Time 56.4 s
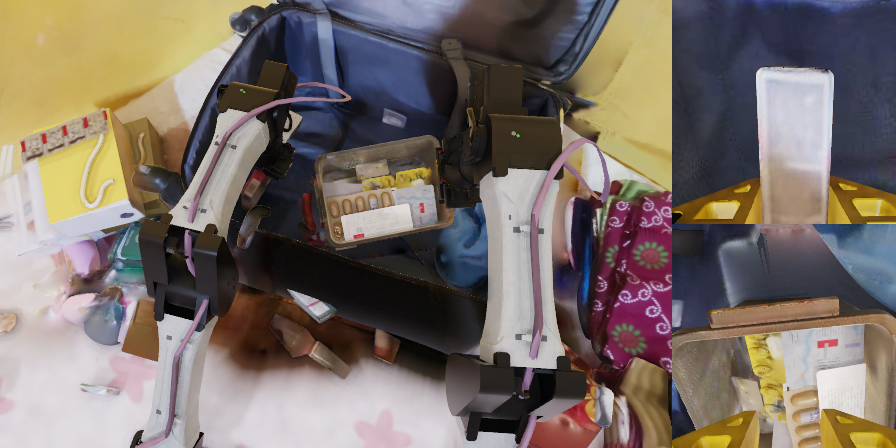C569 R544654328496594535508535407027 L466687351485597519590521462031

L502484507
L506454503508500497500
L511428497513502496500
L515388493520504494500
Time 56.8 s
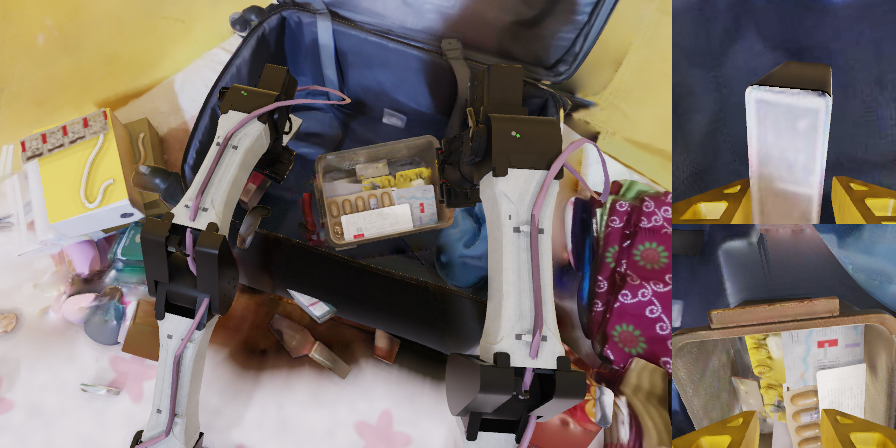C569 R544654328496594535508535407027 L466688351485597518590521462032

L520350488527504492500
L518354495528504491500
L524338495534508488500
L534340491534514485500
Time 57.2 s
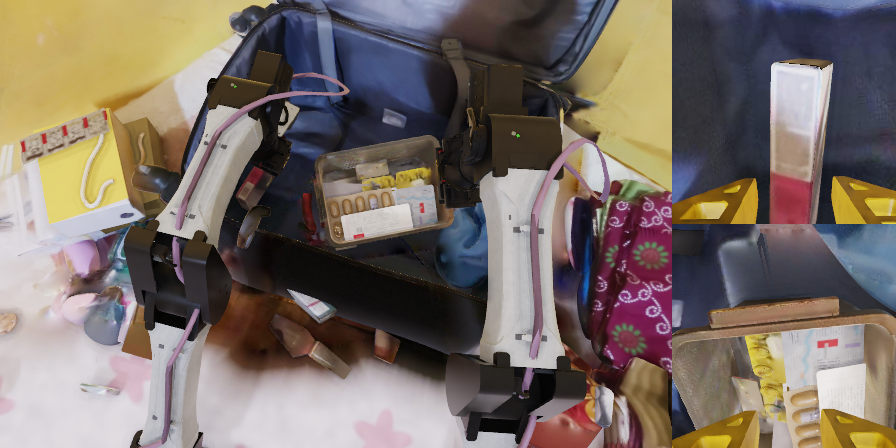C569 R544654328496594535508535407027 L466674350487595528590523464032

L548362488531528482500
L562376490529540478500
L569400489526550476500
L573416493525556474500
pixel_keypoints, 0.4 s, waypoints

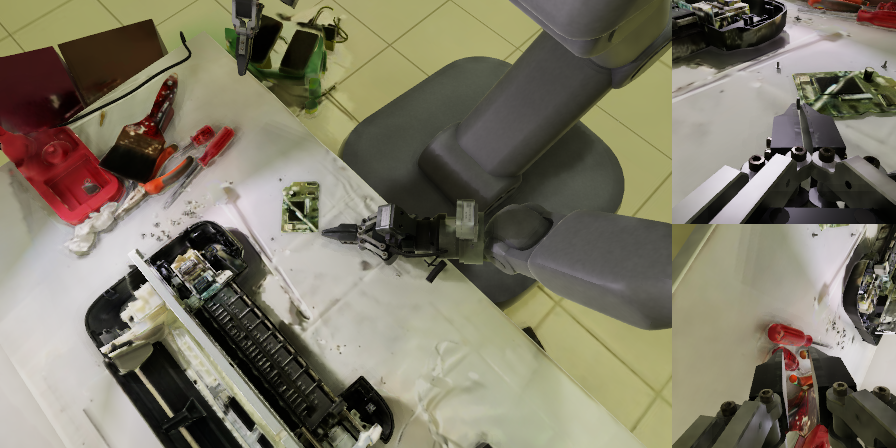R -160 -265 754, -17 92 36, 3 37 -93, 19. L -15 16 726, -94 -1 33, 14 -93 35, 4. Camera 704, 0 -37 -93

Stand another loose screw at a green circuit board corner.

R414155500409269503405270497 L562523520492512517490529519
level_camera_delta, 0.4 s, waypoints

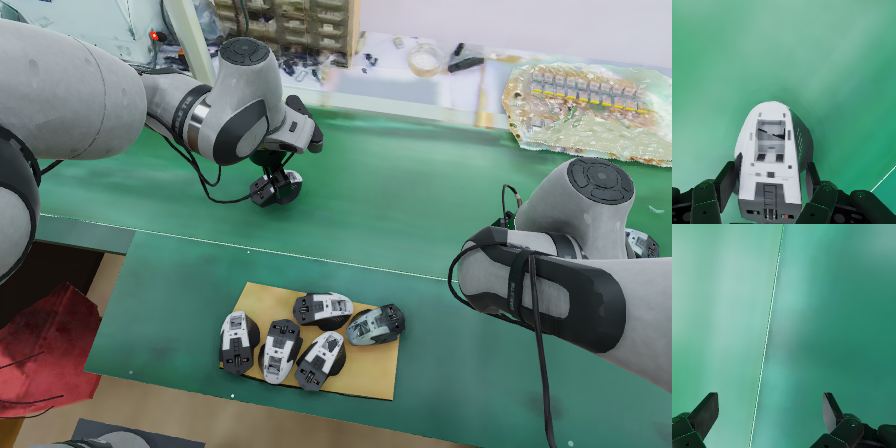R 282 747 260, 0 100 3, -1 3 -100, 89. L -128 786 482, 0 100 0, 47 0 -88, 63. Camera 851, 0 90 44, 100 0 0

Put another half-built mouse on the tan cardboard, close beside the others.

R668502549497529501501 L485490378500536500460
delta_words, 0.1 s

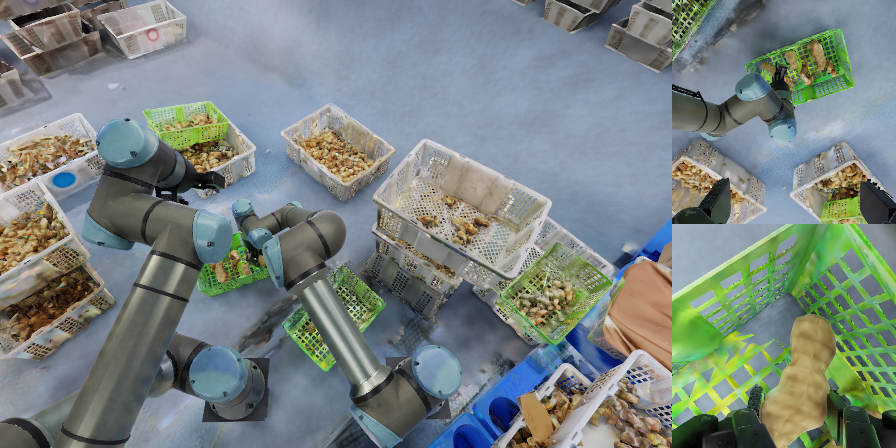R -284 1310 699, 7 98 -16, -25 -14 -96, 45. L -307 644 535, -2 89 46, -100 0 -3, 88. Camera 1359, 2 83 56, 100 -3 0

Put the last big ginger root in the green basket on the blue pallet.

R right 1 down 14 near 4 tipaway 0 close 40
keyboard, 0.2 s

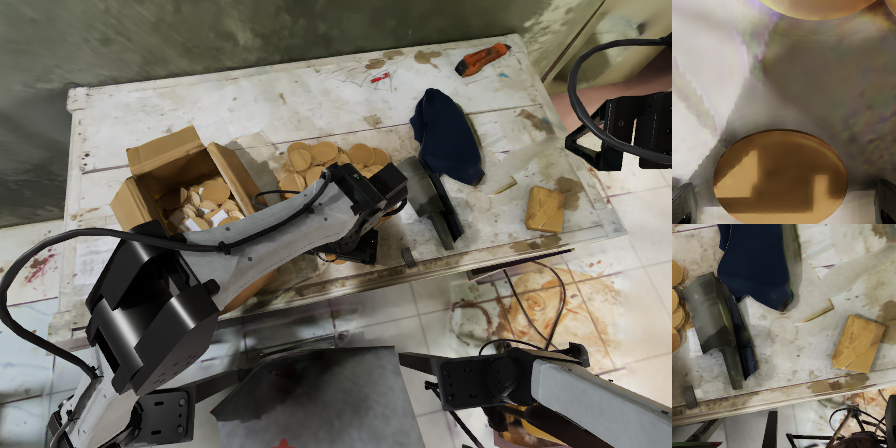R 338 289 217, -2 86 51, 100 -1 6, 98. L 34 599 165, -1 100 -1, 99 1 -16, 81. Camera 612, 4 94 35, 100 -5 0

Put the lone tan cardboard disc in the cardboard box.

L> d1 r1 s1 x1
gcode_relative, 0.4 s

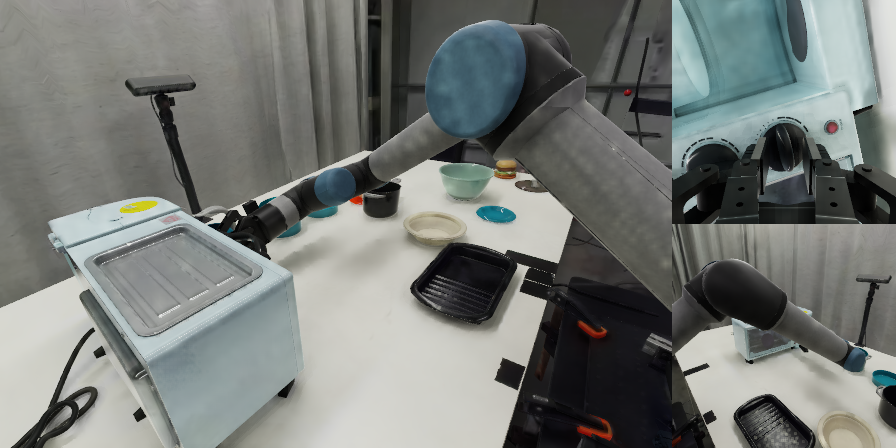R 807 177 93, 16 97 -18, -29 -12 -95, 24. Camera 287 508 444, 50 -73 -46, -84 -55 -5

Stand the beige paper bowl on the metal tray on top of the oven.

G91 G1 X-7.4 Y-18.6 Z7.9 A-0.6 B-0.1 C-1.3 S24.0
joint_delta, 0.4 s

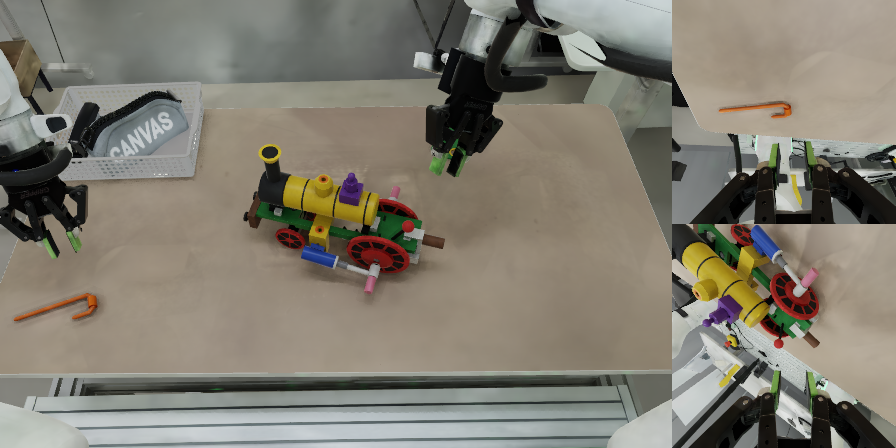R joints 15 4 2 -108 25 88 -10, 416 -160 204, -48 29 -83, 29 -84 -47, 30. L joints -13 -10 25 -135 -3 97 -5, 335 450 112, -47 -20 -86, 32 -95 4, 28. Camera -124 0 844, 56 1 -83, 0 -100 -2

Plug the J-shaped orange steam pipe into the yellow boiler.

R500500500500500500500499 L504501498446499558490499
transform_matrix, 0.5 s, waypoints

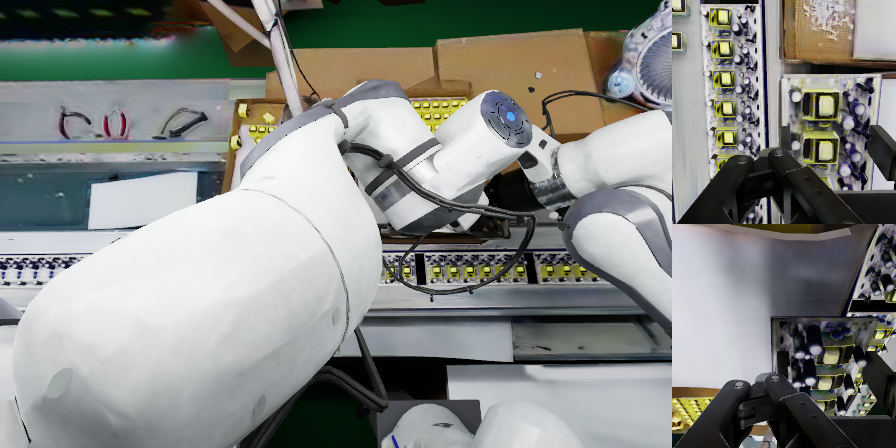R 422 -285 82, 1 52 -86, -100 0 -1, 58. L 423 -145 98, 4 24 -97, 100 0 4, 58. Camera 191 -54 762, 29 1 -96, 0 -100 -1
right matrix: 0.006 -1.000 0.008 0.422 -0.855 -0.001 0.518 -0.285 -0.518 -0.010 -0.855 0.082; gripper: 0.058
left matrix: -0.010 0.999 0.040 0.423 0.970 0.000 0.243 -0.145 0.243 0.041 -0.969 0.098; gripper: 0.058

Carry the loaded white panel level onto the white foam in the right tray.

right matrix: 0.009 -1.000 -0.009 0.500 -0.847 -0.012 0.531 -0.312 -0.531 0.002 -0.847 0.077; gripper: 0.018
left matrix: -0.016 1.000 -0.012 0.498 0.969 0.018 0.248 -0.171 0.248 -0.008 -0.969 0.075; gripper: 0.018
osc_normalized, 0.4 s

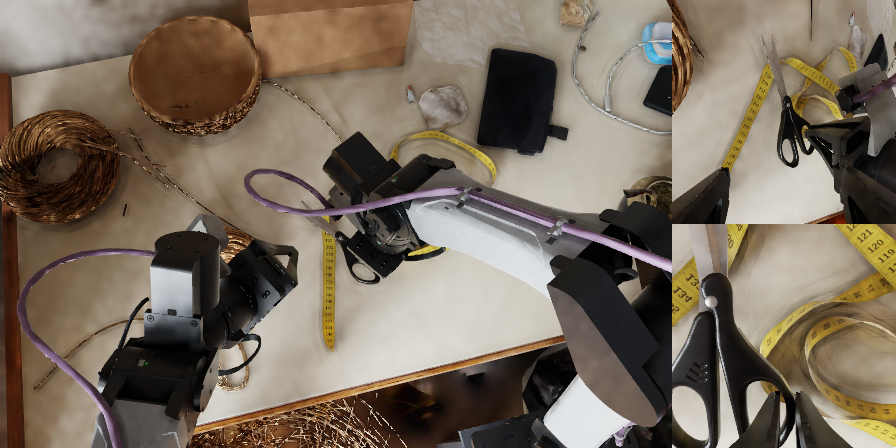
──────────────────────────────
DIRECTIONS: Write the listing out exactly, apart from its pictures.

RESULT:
Time 56.4 s
C569 R544654328496594535508535407027 L466687351485597519590521462031

L502484507
L506454503508500497500
L511428497513502496500
L515388493520504494500
Time 56.8 s
C569 R544654328496594535508535407027 L466688351485597518590521462032

L520350488527504492500
L518354495528504491500
L524338495534508488500
L534340491534514485500
Time 57.2 s
C569 R544654328496594535508535407027 L466674350487595528590523464032

L548362488531528482500
L562376490529540478500
L569400489526550476500
L573416493525556474500
pixel_keypoints, 0.4 s, waypoints

R -160 -265 754, -17 92 36, 3 37 -93, 19. L -15 16 726, -94 -1 33, 14 -93 35, 4. Camera 704, 0 -37 -93

Stand another loose screw at a green circuit board corner.

R414155500409269503405270497 L562523520492512517490529519
level_camera_delta, 0.4 s, waypoints

R 282 747 260, 0 100 3, -1 3 -100, 89. L -128 786 482, 0 100 0, 47 0 -88, 63. Camera 851, 0 90 44, 100 0 0

Put another half-built mouse on the tan cardboard, close beside the others.

R668502549497529501501 L485490378500536500460
delta_words, 0.1 s

R -284 1310 699, 7 98 -16, -25 -14 -96, 45. L -307 644 535, -2 89 46, -100 0 -3, 88. Camera 1359, 2 83 56, 100 -3 0

Put the last big ginger root in the green basket on the blue pallet.

R right 1 down 14 near 4 tipaway 0 close 40
keyboard, 0.2 s

R 338 289 217, -2 86 51, 100 -1 6, 98. L 34 599 165, -1 100 -1, 99 1 -16, 81. Camera 612, 4 94 35, 100 -5 0

Put the lone tan cardboard disc in the cardboard box.

L> d1 r1 s1 x1
gcode_relative, 0.4 s

R 807 177 93, 16 97 -18, -29 -12 -95, 24. Camera 287 508 444, 50 -73 -46, -84 -55 -5

Stand the beige paper bowl on the metal tray on top of the oven.

G91 G1 X-7.4 Y-18.6 Z7.9 A-0.6 B-0.1 C-1.3 S24.0
joint_delta, 0.4 s

R joints 15 4 2 -108 25 88 -10, 416 -160 204, -48 29 -83, 29 -84 -47, 30. L joints -13 -10 25 -135 -3 97 -5, 335 450 112, -47 -20 -86, 32 -95 4, 28. Camera -124 0 844, 56 1 -83, 0 -100 -2

Plug the J-shaped orange steam pipe into the yellow boiler.

R500500500500500500500499 L504501498446499558490499
transform_matrix, 0.5 s, waypoints

R 422 -285 82, 1 52 -86, -100 0 -1, 58. L 423 -145 98, 4 24 -97, 100 0 4, 58. Camera 191 -54 762, 29 1 -96, 0 -100 -1
right matrix: 0.006 -1.000 0.008 0.422 -0.855 -0.001 0.518 -0.285 -0.518 -0.010 -0.855 0.082; gripper: 0.058
left matrix: -0.010 0.999 0.040 0.423 0.970 0.000 0.243 -0.145 0.243 0.041 -0.969 0.098; gripper: 0.058

Carry the loaded white panel level onto the white foam in the right tray.

right matrix: 0.009 -1.000 -0.009 0.500 -0.847 -0.012 0.531 -0.312 -0.531 0.002 -0.847 0.077; gripper: 0.018
left matrix: -0.016 1.000 -0.012 0.498 0.969 0.018 0.248 -0.171 0.248 -0.008 -0.969 0.075; gripper: 0.018
osc_normalized, 0.4 s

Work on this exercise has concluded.